Investigation on University Websites for Semi-automated Syllabus Crawling

Takayuki Sekiya, Yoshitatsu Matsuda, Kazunori Yamaguchi

Published: 2019, Last Modified: 24 May 2025FIE 2019EveryoneRevisionsBibTeXCC BY-SA 4.0

Abstract: This Research Paper presents investigation results on the websites of about 100 universities for enabling the semiautomatic crawling of massive course syllabi. A syllabus gives fundamental information about a course in a university. For students, a syllabus is one of the most important documents to take a course, because the students can grasp the topics covered by the course through the syllabus. For faculties, a set of syllabi is useful to understand the curriculum offered by the university. Thus, a syllabus is one of the most important clues in the analysis of the educational activities. Some previous works reported that the massive course syllabi of computer science (CS) curricula from about 50 universities can disclose the interesting structures in the CS curricula.
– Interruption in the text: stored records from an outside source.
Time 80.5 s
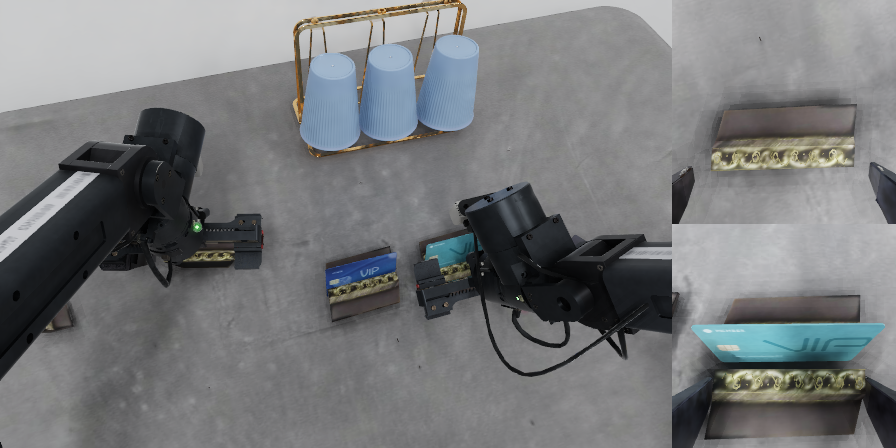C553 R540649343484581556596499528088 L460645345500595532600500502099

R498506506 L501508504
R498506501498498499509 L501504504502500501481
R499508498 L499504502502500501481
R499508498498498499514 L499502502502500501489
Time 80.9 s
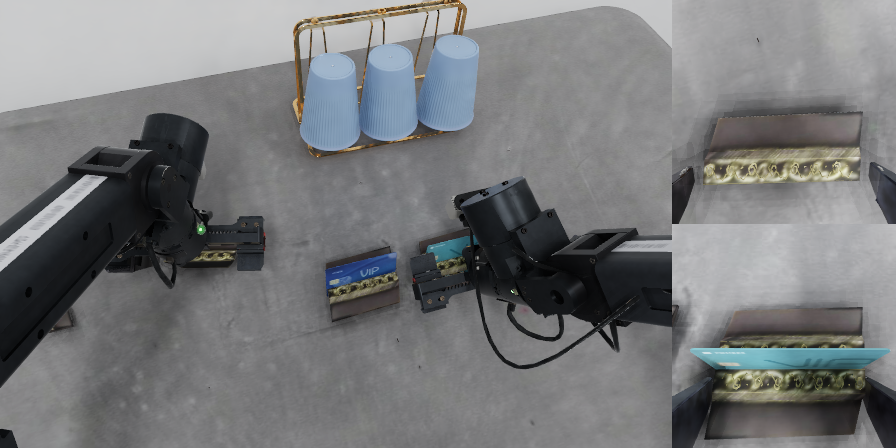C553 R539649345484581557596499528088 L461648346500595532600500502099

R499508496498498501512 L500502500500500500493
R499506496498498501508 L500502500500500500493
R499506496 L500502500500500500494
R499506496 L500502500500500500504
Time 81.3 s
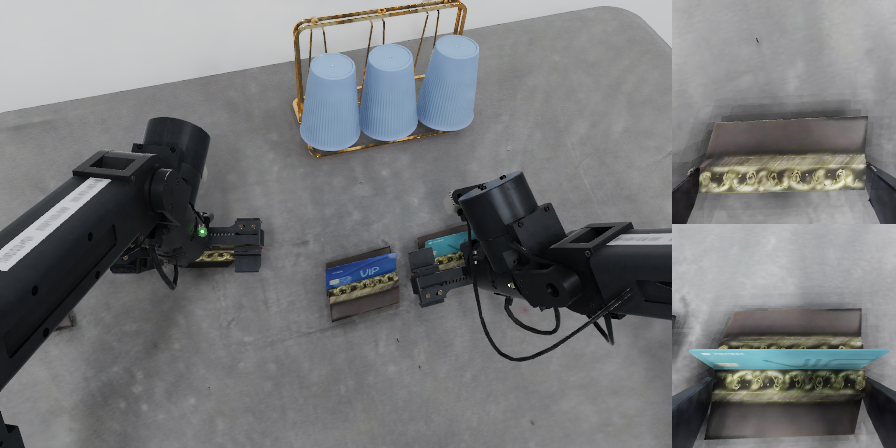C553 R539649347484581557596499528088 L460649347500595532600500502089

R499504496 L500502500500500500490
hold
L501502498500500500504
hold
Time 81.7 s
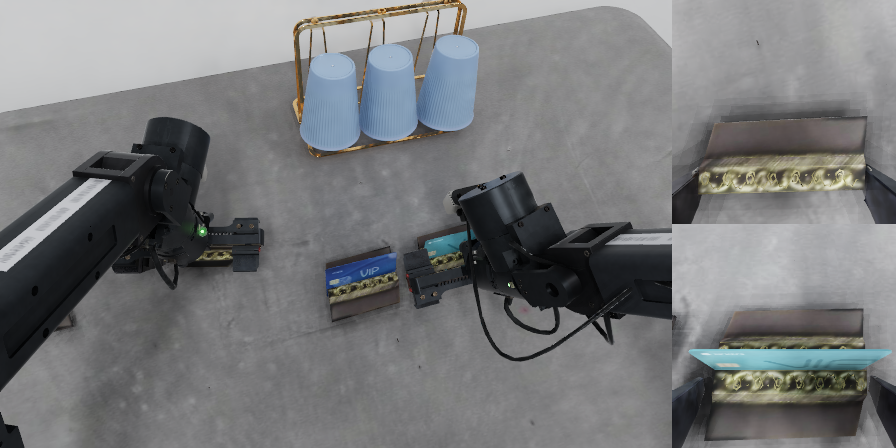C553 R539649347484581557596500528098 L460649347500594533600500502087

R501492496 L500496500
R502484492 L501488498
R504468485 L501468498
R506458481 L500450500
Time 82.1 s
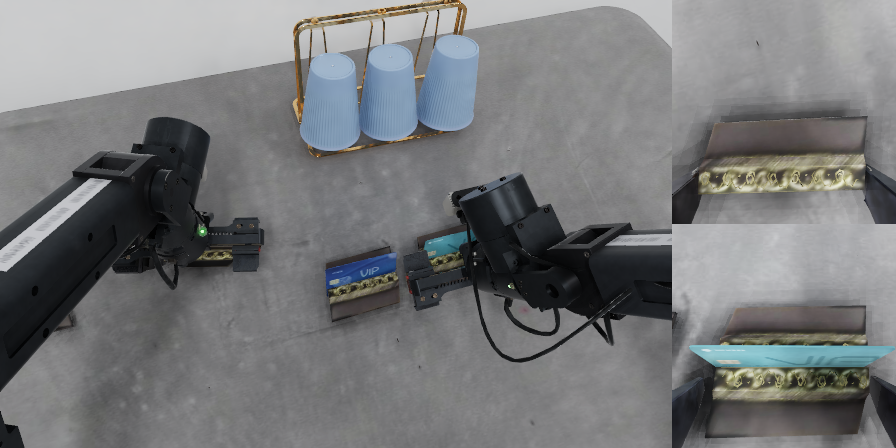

In addition, they were useful to develop a tool for supporting students and faculties. However, the course syllabi were collected manually. Therefore, it was difficult to increase the number of syllabi largely. It was also difficult to keep the collected syllabi up-to-date. The semi-automatic crawling of massive course syllabi is needed for further analysis. In this paper, we investigate the pages of the course syllabi at the websites of the top 100 universities in Times Higher Education World University Rankings 2018 (THE2018) with computer science as subject. The pages were collected by a simple crawling and selected manually. From this, we could find the syllabus pages at the websites of about 60 universities. Then, we discovered that the structures of the syllabus pages can be categorized into three types: Link Type, Whole Type, and Database Type. A Link Type consists of a directory page with the hyperlinks to many syllabus pages, where each page corresponds to one syllabus. A Whole Type consists of a whole page which includes many syllabi in it. A Database Type consists of an entrance page to the database from which all the syllabi can be searched. The numbers of Link Type, Whole Type, and Database Type were 31, 17, and 12, respectively. Furthermore, we found that only a few key pages (namely, the directory pages, the whole pages, and the entrance pages) can be discovered automatically to a certain degree by the linear support vector machine. Especially, the directory pages and the whole pages could be found quite accurately. These results are expected to be useful to enable the semi-automatic crawling of the syllabi from websites.